The allegory of the cave.

I’d like to talk to you all tonight about a famous passage in Plato’s work “The Republic.” That is, no doubt, his most famous work, and this is, no doubt, the most famous part of that work. I highly encourage readers to read Plato. I’m not asking you to agree with him, though I agree with many of his ideas, but I do think you can’t really consider yourself educated without engaging the great ideas of the past.

In this passage, Socrates, the main speaker, asks us to consider a cave. In this cave are prisoners who have never seen the outer world. They are chained up so that they are facing a wall. Behind them are fires and people pass by carrying different objects. The shadows of those objects are seen on the wall by the prisoners and any sounds they hear they think are coming from those objects.

One day, one prisoner is freed somehow. He turns and sees the things as they are, but is blinded by the light. He goes to the outer world and sees the world as it really is. He doesn’t want to return, but he does so anyway. Now his eyes have to get used to the shadows again, but they do. When he tries to tell his fellow prisoners about the real world, they mock him. If they could get free, they would kill him.

What is Plato’s point?

Plato would tell you that you are that prisoner. The shadows on the wall that you see are not the things themselves, which he would call the forms. The forms are the eternal things that you only see representations of here on Earth. You could have a perfect horse, table, computer, etc. However, he also spoke of justice, beauty, equality, and the good.
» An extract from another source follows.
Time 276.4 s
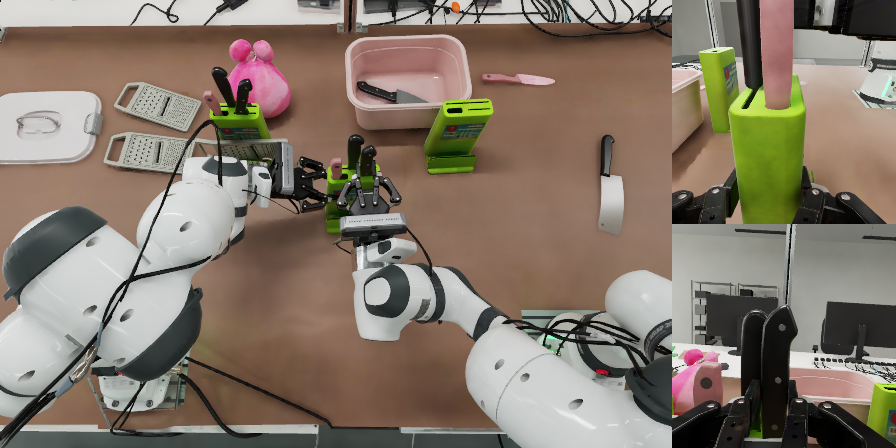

How is it that you know what good is or equality is? Plato would say it does not come through your senses. For him, these eternal forms exist and when you die, you see them and then you come back later on with a faint memory of the forms. Now it’s not likely that Plato believed in reincarnation, but this is just a likely story for the time being. He would simply be saying he has no better answer at the present.

One could also argue that the prisoner is Socrates. Socrates was the one who came to tell Athenians the truth about Plato’s forms and they chose to kill him and instead stick to sense-experience. If you want to know about this, read the dialogues of Plato which are the apology, Crito, and Phaedo.

By the way, Augustine took the forms and said they were eternal ideas in the mind of God and that the way we know them is that we bear the image of God and they are implicit and innate in us.

Platonism had a shaping in Christian thought for several centuries in the church fathers. Though he was a pagan, that doesn’t mean all Plato taught was false. We as Christians should engage with the ideas of him and the other great philosophers and take the truth that is in there and throw out the rest. God gave men wisdom, and it would be a shame for us to think it only dwells in Christians.